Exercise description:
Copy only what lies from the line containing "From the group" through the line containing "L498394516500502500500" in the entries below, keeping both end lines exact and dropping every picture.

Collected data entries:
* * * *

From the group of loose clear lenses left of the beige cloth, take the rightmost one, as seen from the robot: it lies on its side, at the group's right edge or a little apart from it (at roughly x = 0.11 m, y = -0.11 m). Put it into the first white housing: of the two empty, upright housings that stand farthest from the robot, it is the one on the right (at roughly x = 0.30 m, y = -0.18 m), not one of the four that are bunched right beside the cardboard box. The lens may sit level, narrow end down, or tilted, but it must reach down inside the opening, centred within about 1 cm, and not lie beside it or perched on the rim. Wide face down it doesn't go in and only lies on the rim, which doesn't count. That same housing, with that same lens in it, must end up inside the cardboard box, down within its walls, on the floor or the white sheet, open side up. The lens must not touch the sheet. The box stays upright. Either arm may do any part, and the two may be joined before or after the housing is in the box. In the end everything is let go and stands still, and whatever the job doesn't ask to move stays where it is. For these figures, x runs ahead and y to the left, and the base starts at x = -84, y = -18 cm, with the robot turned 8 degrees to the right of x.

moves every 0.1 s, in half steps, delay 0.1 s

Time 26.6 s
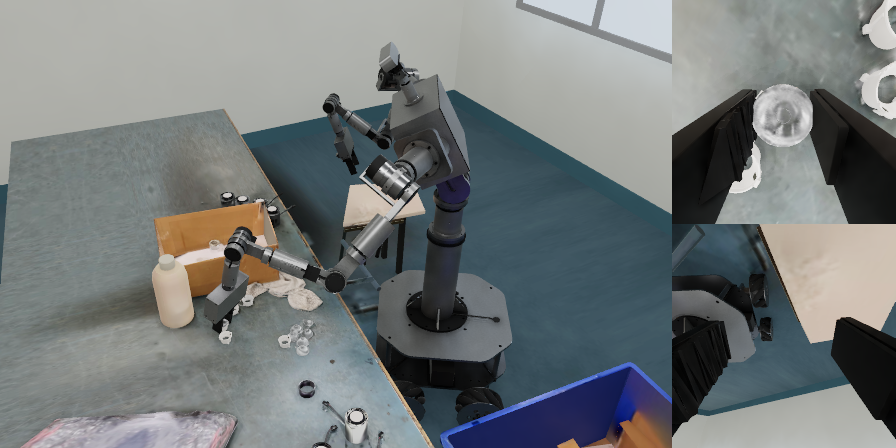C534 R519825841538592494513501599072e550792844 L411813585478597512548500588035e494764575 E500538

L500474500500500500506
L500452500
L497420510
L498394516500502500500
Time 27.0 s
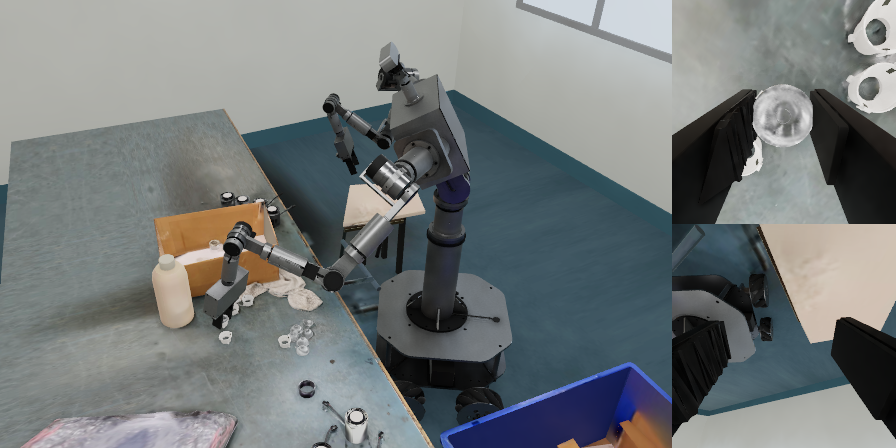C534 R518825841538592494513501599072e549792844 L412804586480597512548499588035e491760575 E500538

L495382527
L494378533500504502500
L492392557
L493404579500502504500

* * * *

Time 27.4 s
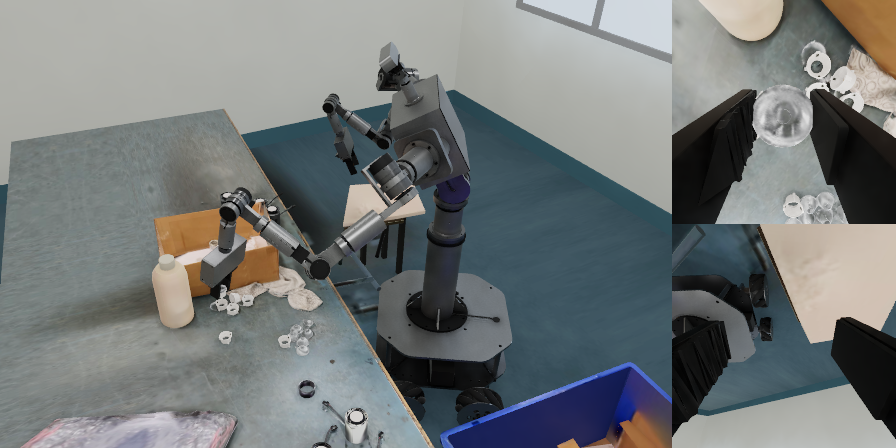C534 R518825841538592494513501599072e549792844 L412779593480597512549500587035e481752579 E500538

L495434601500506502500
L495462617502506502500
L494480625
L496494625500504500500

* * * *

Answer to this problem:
From the group of loose clear lenses left of the beige cloth, take the rightmost one, as seen from the robot: it lies on its side, at the group's right edge or a little apart from it (at roughly x = 0.11 m, y = -0.11 m). Put it into the first white housing: of the two empty, upright housings that stand farthest from the robot, it is the one on the right (at roughly x = 0.30 m, y = -0.18 m), not one of the four that are bunched right beside the cardboard box. The lens may sit level, narrow end down, or tilted, but it must reach down inside the opening, centred within about 1 cm, and not lie beside it or perched on the rim. Wide face down it doesn't go in and only lies on the rim, which doesn't count. That same housing, with that same lens in it, must end up inside the cardboard box, down within its walls, on the floor or the white sheet, open side up. The lens must not touch the sheet. The box stays upright. Either arm may do any part, and the two may be joined before or after the housing is in the box. In the end everything is let go and stands still, and whatever the job doesn't ask to move stays where it is. For these figures, x runs ahead and y to the left, and the base starts at x = -84, y = -18 cm, with the robot turned 8 degrees to the right of x.

moves every 0.1 s, in half steps, delay 0.1 s

Time 26.6 s
C534 R519825841538592494513501599072e550792844 L411813585478597512548500588035e494764575 E500538

L500474500500500500506
L500452500
L497420510
L498394516500502500500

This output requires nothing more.